Basal skin resistance (BSR) is a measure of the electrical resistance of the skin and is used to assess the health of the skin barrier. BSR is most commonly measured using the skin conductance response (SCR) technique, which involves the application of a small electrical current to the skin and recording the resulting electrical resistance. This review provides an overview of the physiology of BSR, its clinical applications, and the current state of the literature.
Physiology
The electrical resistance of the skin is primarily determined by the stratum corneum, which is the outermost layer of the epidermis. The stratum corneum is composed of keratinocytes and other cellular components, such as lipids and proteins, which are embedded in an intercellular matrix of lipids and proteins. The intercellular matrix forms a barrier to the passage of ions, which determines the electrical resistance of the skin (2).
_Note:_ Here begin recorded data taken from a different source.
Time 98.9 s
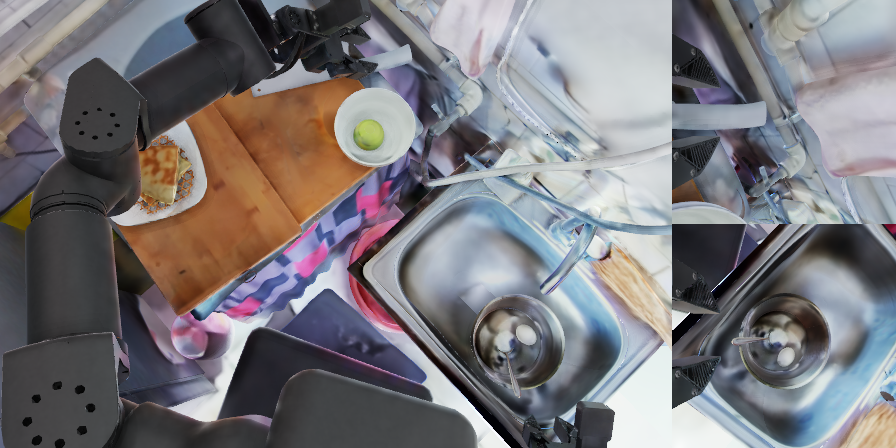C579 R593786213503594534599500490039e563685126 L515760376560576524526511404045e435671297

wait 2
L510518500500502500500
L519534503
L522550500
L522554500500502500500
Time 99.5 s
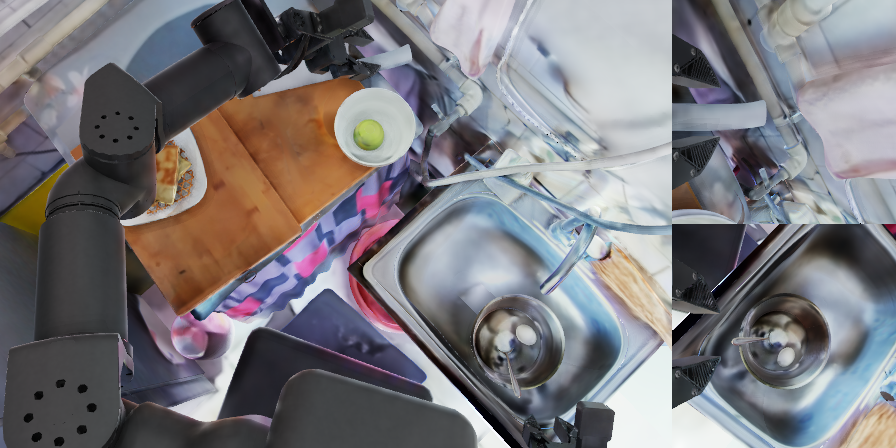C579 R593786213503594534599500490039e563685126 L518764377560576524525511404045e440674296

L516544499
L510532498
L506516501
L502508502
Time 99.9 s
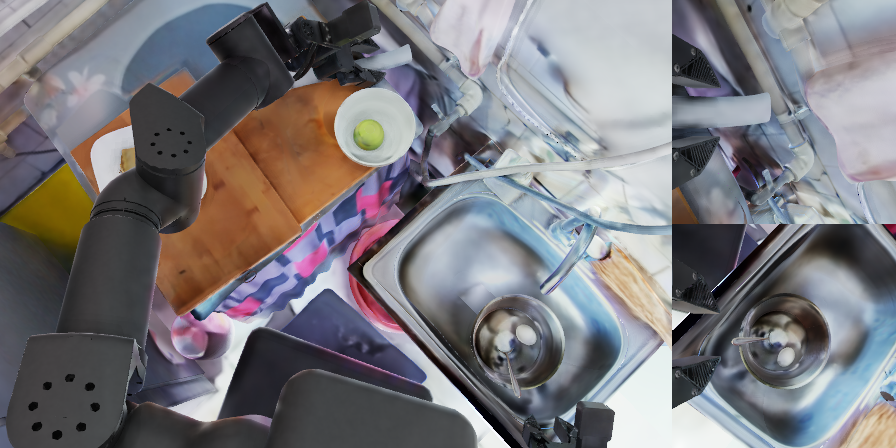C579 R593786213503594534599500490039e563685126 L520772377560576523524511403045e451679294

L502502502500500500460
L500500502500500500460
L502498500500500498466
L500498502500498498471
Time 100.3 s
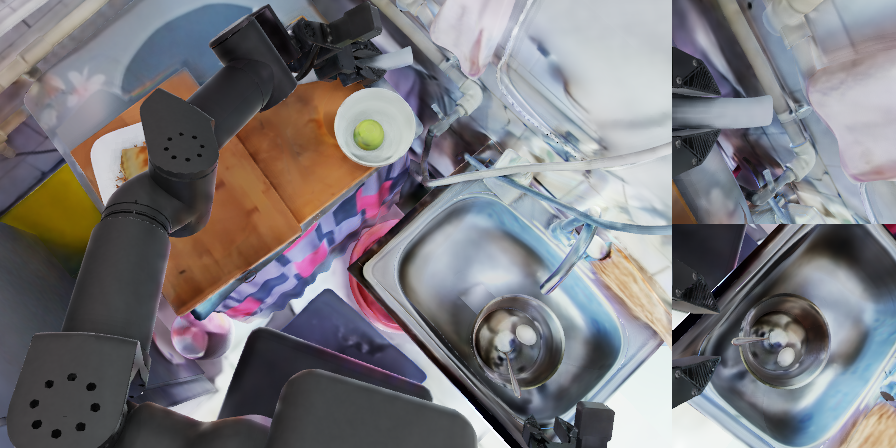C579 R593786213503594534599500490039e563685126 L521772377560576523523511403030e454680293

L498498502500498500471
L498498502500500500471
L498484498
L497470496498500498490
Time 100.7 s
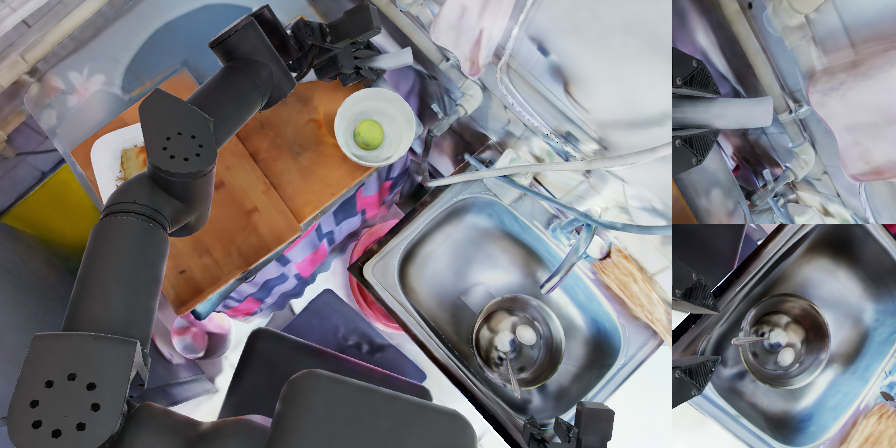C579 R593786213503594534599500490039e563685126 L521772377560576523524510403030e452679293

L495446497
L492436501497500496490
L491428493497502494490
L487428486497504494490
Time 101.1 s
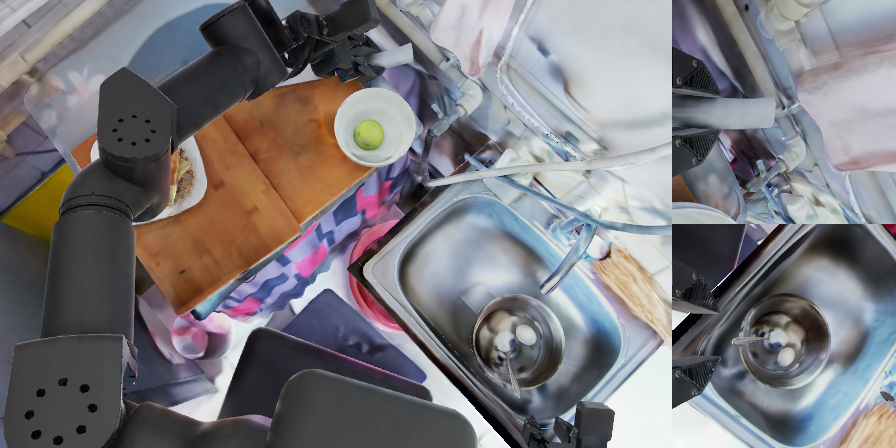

The electrical resistance of the skin is affected by several factors, including hydration, temperature, acidity, and the composition of the skin surface (3). Hydration is an important factor in determining the electrical resistance of the skin, as the presence of water increases the conductivity of the skin (4). Temperature also affects BSR, as electrical conductivity increases with decreasing temperature (5). Acidity affects the electrical resistance of the skin by altering the dissociation of ionic species in the skin (6). Finally, the composition of the skin surface can affect BSR by changing the concentration of ions in the skin.
Clinical Applications
BSR is used clinically for a variety of purposes, including skin disease diagnosis and evaluation of treatments. BSR has been used to diagnose several skin diseases, including atopic dermatitis, psoriasis, and contact dermatitis (7). BSR has also been used to evaluate the effectiveness of treatments for skin diseases, such as topical medications and phototherapy (8).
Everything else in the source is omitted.